13
votes

When I use google colab I get this error more than once and randomly Sometimes it works and sometimes not

OSError: [Errno 5] Input/output error

is this error occur when I interface with google drive ? any solutions for this bug

4

4 Answers

9
votes

From the FAQ --

Google Drive operations can time out when the number of files or subfolders in a folder grows too large. If thousands of items are directly contained in the top-level "My Drive" folder then mounting the drive will likely time out. Repeated attempts may eventually succeed as failed attempts cache partial state locally before timing out.
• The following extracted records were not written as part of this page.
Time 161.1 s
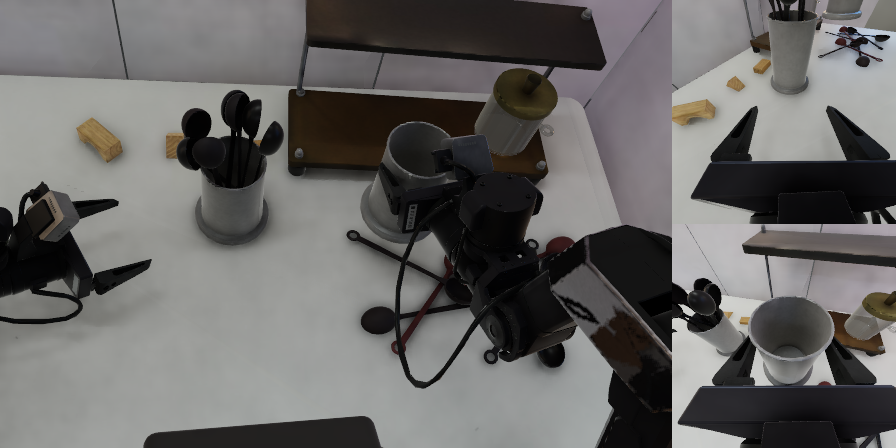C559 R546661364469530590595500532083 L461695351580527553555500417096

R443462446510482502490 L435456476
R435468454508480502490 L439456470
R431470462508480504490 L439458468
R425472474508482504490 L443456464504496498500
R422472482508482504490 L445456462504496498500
If you encounter this problem, try moving files and folders directly contained in "My Drive" into sub-folders. A similar problem can occur when reading from other folders after a successfuldrive.mount(). Accessing items in any folder containing many items can cause errors like OSError: [Errno 5] Input/output error (python 3) or IOError: [Errno 5] Input/output error (python 2). Again, you can fix this problem by moving directly contained items into sub-folders.

2
votes

I ran into this error while using os.listdir on a google drive folder that had over 5.5k files in it, and a little window in the bottom left corner of my colab notebook popped up saying a timeout had occurred.

Because I have Colab Pro, I tried switching my runtime Hardware Accelerator to a GPU and Runtime Shape to High-Ram. This fixed the problem for me. It might have been one or both of those options together, not sure.
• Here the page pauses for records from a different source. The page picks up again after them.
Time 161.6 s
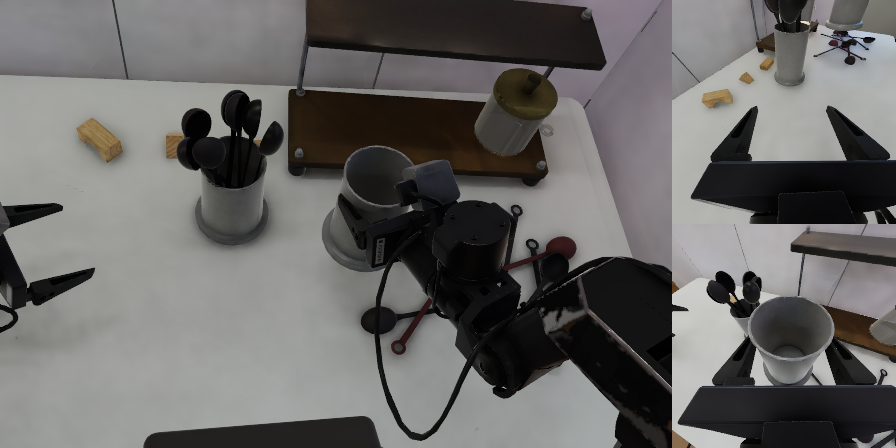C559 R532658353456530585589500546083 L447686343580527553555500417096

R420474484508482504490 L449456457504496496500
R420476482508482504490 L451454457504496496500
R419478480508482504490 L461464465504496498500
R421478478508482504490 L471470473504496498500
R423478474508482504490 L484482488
The problem with the top answer is that you might need some simple functionality in Colab (like os.listdir) in order to efficiently move files and create sub-folders to achieve reduced folder contents. If you can't even list what's in a folder without a timeout error occurring, you may just need to upgrade to Colab Pro to gain those advanced runtime options for a more powerful computing environment.

0
votes

Another possible solution would be to save your files in a different (new folder) directory. I think @bob-smith's solution is one the best solutions for this problem, I am just showing a variation of the original solution which worked for me.

0
votes

I face it almost regularly along with a dialogue-

A Google Drive timeout has occurred (most recently at 12:46:20 PM). More info.

Sometimes if I run a code cell three times, the error doesn't occur anymore; sometimes I have to run the cell as much as 8-9 times to successfully execute it.
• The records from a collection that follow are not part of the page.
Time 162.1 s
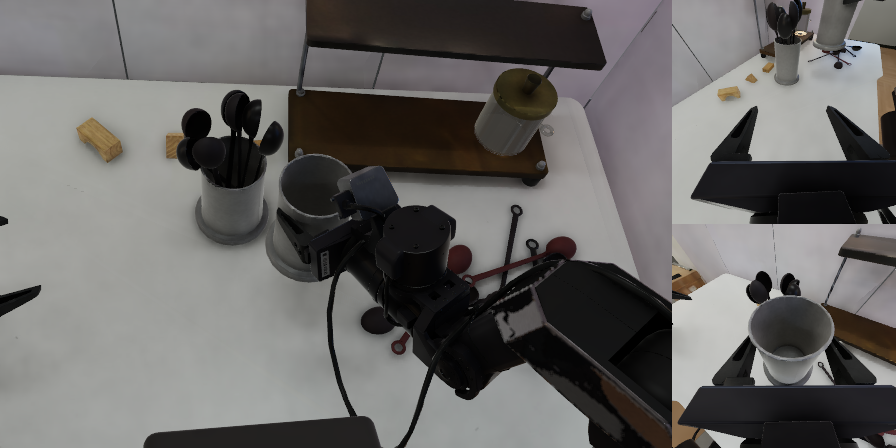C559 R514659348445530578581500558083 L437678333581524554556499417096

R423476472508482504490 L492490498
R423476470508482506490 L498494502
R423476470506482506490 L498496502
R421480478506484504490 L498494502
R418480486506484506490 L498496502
The problem always happens during the data loading, as expected. In the data loading cell, I usually have splitting, item transforms, and batch transforms defined. So they add extra time cost when running the cell multiple times.

What I do instead of running the data loading cell multiple times, I run an ls command on Bash using the ! method in a different cell. I usually look for a file (with a known file name) in the training directory and pass that pattern to a grep piped to the ls. Like so-

! ls /content/path/to/training/dr/ | grep xyz_001 # I *know* xyz_001 exists in a filename

If this cell executes successfully after n number of tries, and shows the desired filename in the output, the data loading cell runs successfully 100% of the time, and you can begin the training.

It is important to note that I am not running a ls with the entire training directory without a grep because that will always fail as my training directory sometimes have about 100k files.

This is an ugly hack but it works every time.